Be gracious and polite. You don’t know who will eventually be a cool person who “made” it. Tell the people whose work you admire that you admire their work. Admiration is also fuel. Unfortunately, grudges outweigh admiration, but saving every nice thing anyone ever said about your work and returning to that instead of your deep need to prove the world wrong is definitely the healthier option out of the two. Artists unfortunately are not healthy —they are deeply disturbed.
Don’t make your survival job something so difficult that it sucks up all of your time and energy. It doesn’t love you, it will let you go or lay you off, even when you did everything right. That’s just business. So all you owe them is getting the job that they are paying you to do, done. No more. No less. It’s a trap to give it any more, then it might become your thing. It is not your thing. Your art is your thing.

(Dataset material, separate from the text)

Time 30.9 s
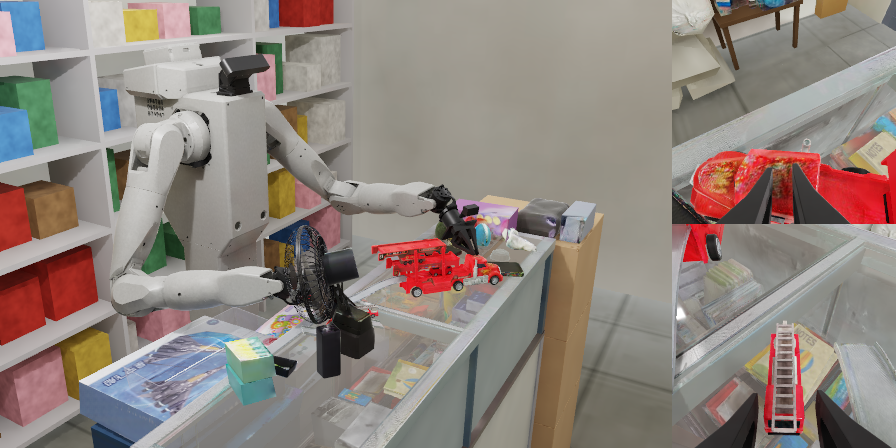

On the other hand, there is nothing poetic about being a starving artist. You can’t create if you’re worried about paying rent. Why are you living in New York if you’re not living in New York!! You know what I mean.
Don’t wait for someone to say yes for you to do it. There are so few yeses. So many more no’s. Infinite amounts of no’s, piles and piles of no’s, so don’t say no to yourself. Let everyone else do that, until hopefully someday someone important says yes.
When I daydream on my commute, it’s of being someone important who says yes to other people.
Celebrate your wins. We let our losses outweigh our wins. We will forget a win the next day, but brood about a loss for years. And fuck that! Commemorate the win! Soak in it! Frame it! Tattoo it on your body! Get a goddamn cake!
Take nudes…now. Don’t wait! You’ll want those! Save them somewhere encrypted. Print them and bury them in a time capsule to return to when you’re 90.
Don’t make your main collaborator your boyfriend. When it ends, you’ll really miss the sketches.
When I say “art,” ultimately I am talking about vibrator jokes so have fun. Don’t let the stress of trying to be a cool person that “made” it, rob you of the reason you wanted to do it in the first place. Though, clearly, sometimes it feels impossible and often it sucks. But I would rather all of this suck than devoting my one life to hours of meaningless, stupid little tasks until I’m 90, taking in my preserved 60-year-old nudes like, wow that gorgeous, perky, taut girl didn’t accomplish a single thing. That would suck so much more. I’d rather my life be sucky and impossible…and beautiful.
Sorry if your job or your life is mostly doing meaningless, stupid little tasks. Obviously, we need you. The world would end if we were all artists —no one would be accountants, and we wouldn’t have post offices. I hope it makes you feel fulfilled or you find fulfillment in other ways, from your family and your friends and travel and your hobbies etc. That’s very healthy and evolved of you. As I mentioned, artists are disturbed. I’m fucked in the head, and WebMD says it might be cancer or gas, even both.
Career Day made me deeply sad. Can you tell?
THE GAME: The Palace
Look, I wrote a rant about creativity and success, which wasn’t my intention, but Career Day fucked me up. This part, what my newsletter is arguably about, is going to be condensed. Forgive me.
I started my day in New Jersey, I ended my day at The Palace in Brooklyn. And honestly, anything outside of New Jersey, does feel like a palace.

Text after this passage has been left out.